00:00Bienvenue à l'heure des livres, Eleonora Galasso.
00:03On est ravis de vous recevoir.
00:05Alors, on vous avait déjà vu à la télévision, sur scène,
00:10notamment dans un seul en scène, seul sur scène, qui s'appelait Dévorante,
00:15aussi sur la scène du théâtre Antoine, dans le bourgeois gentilhomme.
00:19Et là, vous venez de publier votre premier roman, qui s'appelle La vie selon Zoé,
00:23un livre qui est paru chez Michel Laffont et qu'on dévore d'une traite jusqu'au dédouement.
00:28Alors, déjà, on a envie de vous demander pourquoi la nécessité ?
00:33Est-ce que c'était nécessité d'écrire ce premier roman ? Comment cela vous est venu ?
00:38Vous savez, Anne, si vous aviez rencontré Zoé, vous auriez écrit ses livres aussi,
00:43parce que c'était un personnage hors pair, absolument excessif, flamboyant et donc romanesque.
00:51Alors, dès la première phrase, vous grillez ma question d'après,
00:56qui était effectivement, c'est la narratrice qui s'appelle Eleonora, comme vous,
01:00et on sent qu'il y a quand même une inspiration autobiographique, ce que vous semblez confirmer.
01:05Effectivement, je n'ai pas eu beaucoup de fantaisies sur les prénoms.
01:08Il y a une inspiration autobiographique, certes, parce que c'est l'histoire d'une amitié que j'ai véritablement vécue
01:18avec une femme qui s'appelait Zoé.
01:22Zoé, étymologiquement, en grec, signifie la vie.
01:26Et donc, c'est une promenade autour de l'énigme du choix amical et du pourquoi on se retrouve à aller jusqu'au bout de certaines histoires
01:40avec des personnes qui, à la base, nous paraissent plutôt très différentes de nous, improbables, excessives, inconditionnelles, très dangereuses.

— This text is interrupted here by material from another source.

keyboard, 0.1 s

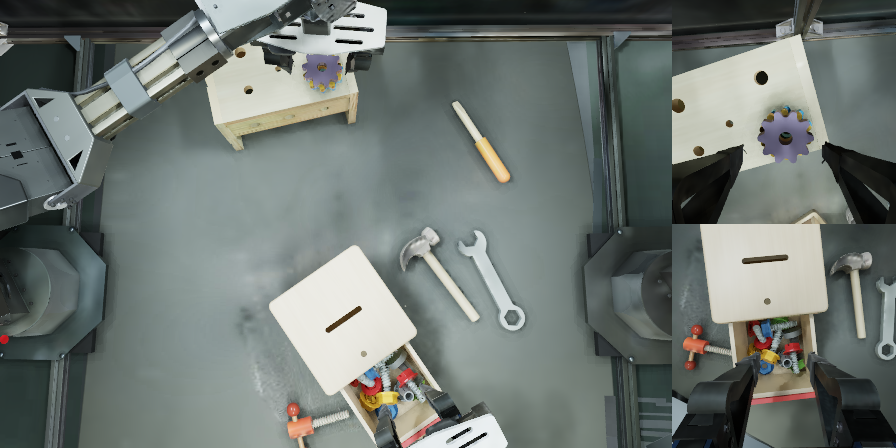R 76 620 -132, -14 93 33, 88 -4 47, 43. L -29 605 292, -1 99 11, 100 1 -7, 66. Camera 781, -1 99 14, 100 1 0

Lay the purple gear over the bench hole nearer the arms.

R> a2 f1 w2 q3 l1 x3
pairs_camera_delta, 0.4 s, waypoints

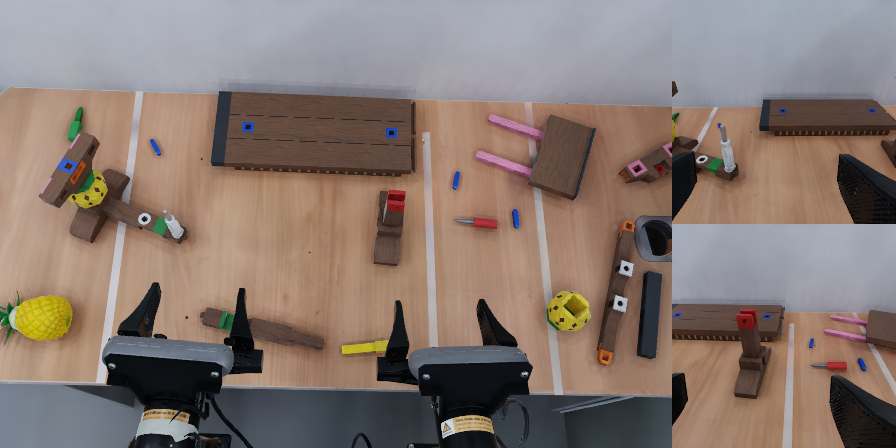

01:55Qu'est-ce que cela raconte de nous quand on reste jusqu'au bout ?
01:59Oui, parce que c'est une drôle d'amitié qui les lit toutes les deux.
02:03Parce que, alors, Zoé, pour poser un peu le décor, en fait, lorsqu'on la découvre, elle a 45 ans,
02:11elle est belle, elle réussit dans sa vie professionnelle, elle réussit...
02:13Enfin, tout semble lui sourire, mais elle apprend qu'elle a un cancer très grave, difficilement soignable, a priori.
02:22Et elle décide de le combattre, mais un peu à sa manière, un peu loufoque et baroque.
02:29Et Eleonora, vous, Eleonora, l'accompagne dans ce cheminement.
02:35D'ailleurs, le livre est construit comme une forme de compte à rebours.
02:40Alors, effectivement, d'être à côté, parce qu'on apprend assez vite dans le livre que, a priori, l'issue est connue, qu'il y a peu de chances qu'elle s'en sorte.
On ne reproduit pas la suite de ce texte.